Last week the Reserve Bank of Australia opted to keep interest rates on hold at the record low of 1.5% for yet another month.
While this is great news for borrowers, it certainly isn't for savers who will have to contend with low rates on savings accounts and term deposits for a little while longer.
But thankfully the share market is here to help. With a great number of dividend shares offering above-average yields, I think savers ought to skip savings accounts and term deposits and consider putting their money to work in the share market.
Here are three dividend shares I would consider investing in today:
Japara Healthcare Ltd (ASX: JHC)
Australia's population is ageing and I think this aged care provider is in a strong position to profit from it. In order to capture the growing demand for aged care services Japara intends to expand its capacity substantially over the next few years. I expect this to result in strong earnings and dividend growth over the next decade. Currently its shares provide a trailing fully franked 6.3% dividend.
Retail Food Group Limited (ASX: RFG)
It certainly has been a disappointing year for the shareholders of this food and beverage company. Its shares are down a whopping 37% year-to-date. Thankfully I think its shares have bottomed now, making it a great time to consider an investment. Especially as they provide a very generous trailing fully franked 6.7% dividend.

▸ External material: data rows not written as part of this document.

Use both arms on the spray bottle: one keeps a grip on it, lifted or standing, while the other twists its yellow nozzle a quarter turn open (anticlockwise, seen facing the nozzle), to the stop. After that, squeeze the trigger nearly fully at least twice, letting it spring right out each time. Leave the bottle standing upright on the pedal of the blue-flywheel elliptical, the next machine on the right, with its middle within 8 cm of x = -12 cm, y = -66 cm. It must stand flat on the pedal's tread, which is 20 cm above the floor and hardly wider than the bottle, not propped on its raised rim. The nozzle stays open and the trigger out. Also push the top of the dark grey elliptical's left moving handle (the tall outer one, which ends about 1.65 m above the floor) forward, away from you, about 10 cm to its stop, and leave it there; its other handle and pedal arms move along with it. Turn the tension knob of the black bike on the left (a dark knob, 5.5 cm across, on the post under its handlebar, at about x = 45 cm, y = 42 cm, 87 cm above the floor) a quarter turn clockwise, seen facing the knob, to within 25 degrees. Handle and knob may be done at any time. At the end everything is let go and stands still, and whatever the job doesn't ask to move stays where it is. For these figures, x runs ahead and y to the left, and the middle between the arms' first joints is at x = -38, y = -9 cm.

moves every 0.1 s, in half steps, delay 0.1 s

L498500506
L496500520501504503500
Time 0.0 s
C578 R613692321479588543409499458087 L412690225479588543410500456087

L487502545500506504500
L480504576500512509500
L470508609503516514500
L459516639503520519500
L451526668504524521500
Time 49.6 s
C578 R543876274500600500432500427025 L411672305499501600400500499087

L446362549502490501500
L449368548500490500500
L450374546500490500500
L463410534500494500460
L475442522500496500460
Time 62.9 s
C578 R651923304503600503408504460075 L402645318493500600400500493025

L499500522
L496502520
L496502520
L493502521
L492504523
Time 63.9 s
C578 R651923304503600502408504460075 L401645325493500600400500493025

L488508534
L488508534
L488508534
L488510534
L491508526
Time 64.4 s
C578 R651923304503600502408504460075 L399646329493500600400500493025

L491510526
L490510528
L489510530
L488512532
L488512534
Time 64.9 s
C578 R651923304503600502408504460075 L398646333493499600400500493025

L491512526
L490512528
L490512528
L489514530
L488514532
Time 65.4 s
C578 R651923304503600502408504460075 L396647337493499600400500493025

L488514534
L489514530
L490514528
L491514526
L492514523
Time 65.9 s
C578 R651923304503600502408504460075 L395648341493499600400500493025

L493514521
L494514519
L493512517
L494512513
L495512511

Telstra Corporation Ltd (ASX: TLS)
Despite the sizeable cut to its dividend, opinion remains largely divided on how sustainable the telco giant's dividend is. While some believe the proposed 22 cents per share dividend will need to be cut further, I remain confident that it will be maintained for at least the next three years. This could make it well worth considering its fully franked 6.3% FY 2018 dividend today.